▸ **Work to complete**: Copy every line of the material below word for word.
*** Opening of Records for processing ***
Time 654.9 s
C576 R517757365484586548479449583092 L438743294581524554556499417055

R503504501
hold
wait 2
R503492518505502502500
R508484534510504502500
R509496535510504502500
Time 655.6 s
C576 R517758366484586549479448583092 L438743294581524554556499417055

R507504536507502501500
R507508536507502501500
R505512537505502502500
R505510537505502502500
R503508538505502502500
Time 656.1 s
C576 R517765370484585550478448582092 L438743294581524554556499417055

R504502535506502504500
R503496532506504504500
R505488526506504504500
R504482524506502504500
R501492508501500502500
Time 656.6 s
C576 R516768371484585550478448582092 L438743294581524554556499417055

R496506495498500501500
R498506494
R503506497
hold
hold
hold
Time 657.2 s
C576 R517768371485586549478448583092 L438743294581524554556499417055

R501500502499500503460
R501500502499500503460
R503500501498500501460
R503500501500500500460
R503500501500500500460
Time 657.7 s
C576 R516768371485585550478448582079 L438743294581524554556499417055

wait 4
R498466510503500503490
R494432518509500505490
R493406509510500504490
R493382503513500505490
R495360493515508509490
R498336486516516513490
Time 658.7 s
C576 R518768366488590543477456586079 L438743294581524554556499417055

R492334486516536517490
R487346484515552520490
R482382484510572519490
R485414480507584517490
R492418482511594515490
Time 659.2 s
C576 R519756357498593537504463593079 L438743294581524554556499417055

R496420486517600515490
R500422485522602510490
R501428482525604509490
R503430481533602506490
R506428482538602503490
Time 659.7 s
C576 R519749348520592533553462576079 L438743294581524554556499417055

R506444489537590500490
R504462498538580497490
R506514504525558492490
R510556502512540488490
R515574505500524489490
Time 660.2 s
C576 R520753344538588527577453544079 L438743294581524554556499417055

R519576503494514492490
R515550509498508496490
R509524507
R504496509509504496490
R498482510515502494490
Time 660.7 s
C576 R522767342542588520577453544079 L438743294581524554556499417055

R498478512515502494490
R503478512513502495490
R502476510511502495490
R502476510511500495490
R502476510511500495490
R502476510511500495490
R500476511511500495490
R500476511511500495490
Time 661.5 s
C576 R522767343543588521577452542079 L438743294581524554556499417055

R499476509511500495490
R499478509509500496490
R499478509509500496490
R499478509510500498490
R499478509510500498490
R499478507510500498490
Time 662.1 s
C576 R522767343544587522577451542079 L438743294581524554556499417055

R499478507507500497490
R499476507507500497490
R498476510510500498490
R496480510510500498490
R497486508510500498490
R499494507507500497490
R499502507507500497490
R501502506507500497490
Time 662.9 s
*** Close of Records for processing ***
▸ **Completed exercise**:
Time 654.9 s
C576 R517757365484586548479449583092 L438743294581524554556499417055

R503504501
hold
wait 2
R503492518505502502500
R508484534510504502500
R509496535510504502500
Time 655.6 s
C576 R517758366484586549479448583092 L438743294581524554556499417055

R507504536507502501500
R507508536507502501500
R505512537505502502500
R505510537505502502500
R503508538505502502500
Time 656.1 s
C576 R517765370484585550478448582092 L438743294581524554556499417055

R504502535506502504500
R503496532506504504500
R505488526506504504500
R504482524506502504500
R501492508501500502500
Time 656.6 s
C576 R516768371484585550478448582092 L438743294581524554556499417055

R496506495498500501500
R498506494
R503506497
hold
hold
hold
Time 657.2 s
C576 R517768371485586549478448583092 L438743294581524554556499417055

R501500502499500503460
R501500502499500503460
R503500501498500501460
R503500501500500500460
R503500501500500500460
Time 657.7 s
C576 R516768371485585550478448582079 L438743294581524554556499417055

wait 4
R498466510503500503490
R494432518509500505490
R493406509510500504490
R493382503513500505490
R495360493515508509490
R498336486516516513490
Time 658.7 s
C576 R518768366488590543477456586079 L438743294581524554556499417055

R492334486516536517490
R487346484515552520490
R482382484510572519490
R485414480507584517490
R492418482511594515490
Time 659.2 s
C576 R519756357498593537504463593079 L438743294581524554556499417055

R496420486517600515490
R500422485522602510490
R501428482525604509490
R503430481533602506490
R506428482538602503490
Time 659.7 s
C576 R519749348520592533553462576079 L438743294581524554556499417055

R506444489537590500490
R504462498538580497490
R506514504525558492490
R510556502512540488490
R515574505500524489490
Time 660.2 s
C576 R520753344538588527577453544079 L438743294581524554556499417055

R519576503494514492490
R515550509498508496490
R509524507
R504496509509504496490
R498482510515502494490
Time 660.7 s
C576 R522767342542588520577453544079 L438743294581524554556499417055

R498478512515502494490
R503478512513502495490
R502476510511502495490
R502476510511500495490
R502476510511500495490
R502476510511500495490
R500476511511500495490
R500476511511500495490
Time 661.5 s
C576 R522767343543588521577452542079 L438743294581524554556499417055

R499476509511500495490
R499478509509500496490
R499478509509500496490
R499478509510500498490
R499478509510500498490
R499478507510500498490
Time 662.1 s
C576 R522767343544587522577451542079 L438743294581524554556499417055

R499478507507500497490
R499476507507500497490
R498476510510500498490
R496480510510500498490
R497486508510500498490
R499494507507500497490
R499502507507500497490
R501502506507500497490
Time 662.9 s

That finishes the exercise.